What he didn't tell the great British viewing public is that the drugs in question had been taken off the streets months previously and they had been, in fact, bound for Liverpool NOT Belfast. Not to mention that what happened that day is the drug runner had been sentenced to25 years, having been convicted sometime previously. Kirsty Wark hadn't the wit to call him to account for his new Labour style spin but perhaps she might be forewarned the next time.

The reason I mention this is that I have a feeling that Orde's bluster is very much for the unionist optics at the present. As well as not putting unionist paramilitaries, out of the intimidation and petrol bombing business, he wants to send the unionist community a message that they won't be policed by 'provos'.
That was always unlikely given the segregated nature of NI society. I don't see how he can avoid ex provos, those convicted of membership and probably even those convicted of other political offences, being in the PSNI and policing areas where they have traditionally held sway.

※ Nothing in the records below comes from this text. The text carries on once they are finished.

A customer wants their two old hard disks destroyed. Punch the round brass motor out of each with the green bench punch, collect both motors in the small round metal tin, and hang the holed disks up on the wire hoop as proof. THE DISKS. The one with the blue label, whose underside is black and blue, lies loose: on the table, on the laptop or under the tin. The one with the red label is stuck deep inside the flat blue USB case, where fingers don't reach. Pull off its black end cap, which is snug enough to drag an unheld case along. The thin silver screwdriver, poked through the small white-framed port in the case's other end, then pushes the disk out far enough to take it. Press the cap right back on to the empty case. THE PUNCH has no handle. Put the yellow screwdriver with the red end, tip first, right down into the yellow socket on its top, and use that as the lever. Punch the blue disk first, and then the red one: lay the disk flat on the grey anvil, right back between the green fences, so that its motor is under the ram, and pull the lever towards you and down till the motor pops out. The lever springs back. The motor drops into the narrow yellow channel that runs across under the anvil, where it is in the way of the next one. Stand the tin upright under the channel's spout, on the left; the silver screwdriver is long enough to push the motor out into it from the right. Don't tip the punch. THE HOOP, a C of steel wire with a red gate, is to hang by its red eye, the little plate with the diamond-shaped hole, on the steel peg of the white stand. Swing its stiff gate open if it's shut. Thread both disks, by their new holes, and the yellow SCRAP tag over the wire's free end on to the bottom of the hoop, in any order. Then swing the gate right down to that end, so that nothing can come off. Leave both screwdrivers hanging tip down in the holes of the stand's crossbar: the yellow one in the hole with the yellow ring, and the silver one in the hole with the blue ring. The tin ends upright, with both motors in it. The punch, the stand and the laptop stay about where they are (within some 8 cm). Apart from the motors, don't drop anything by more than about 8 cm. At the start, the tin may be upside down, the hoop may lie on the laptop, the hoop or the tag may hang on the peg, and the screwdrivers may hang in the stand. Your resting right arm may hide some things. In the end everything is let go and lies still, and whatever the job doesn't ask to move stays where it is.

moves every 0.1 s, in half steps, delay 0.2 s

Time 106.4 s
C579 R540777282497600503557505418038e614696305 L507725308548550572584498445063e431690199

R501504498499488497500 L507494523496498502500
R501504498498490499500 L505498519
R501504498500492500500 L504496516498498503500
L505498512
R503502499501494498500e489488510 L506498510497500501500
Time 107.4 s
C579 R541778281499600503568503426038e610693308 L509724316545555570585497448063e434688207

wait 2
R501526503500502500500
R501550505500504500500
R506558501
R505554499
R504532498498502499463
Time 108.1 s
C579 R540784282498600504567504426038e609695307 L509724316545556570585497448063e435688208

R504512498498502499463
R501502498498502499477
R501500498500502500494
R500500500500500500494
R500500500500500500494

Posted by: Olbhéar Chromailll at September 4, 2005 11:12 AM


At present SF(Rafia) rule their enclaves by intimidation. Allowing ex-prisoners, read, SF placemen, into the police the UK govt. would be rubberstamping that arrangement.

Posted by: pacart at September 4, 2005 08:49 PM


"McGuinness was a model of co-operation, honesty and fortrightness in comparison with the British authorities, the Ministry of Defence and the murderers, sorry, British soldiers who shot dead unarmed civilians"

Is this a late entry for the Booker prize?

Posted by: Sean Fear at September 4, 2005 10:07 PM


No, but Saville sure should get something for being so patronising. Never mind this Clarke QC fellow who should not have been paid for the lousy job he did.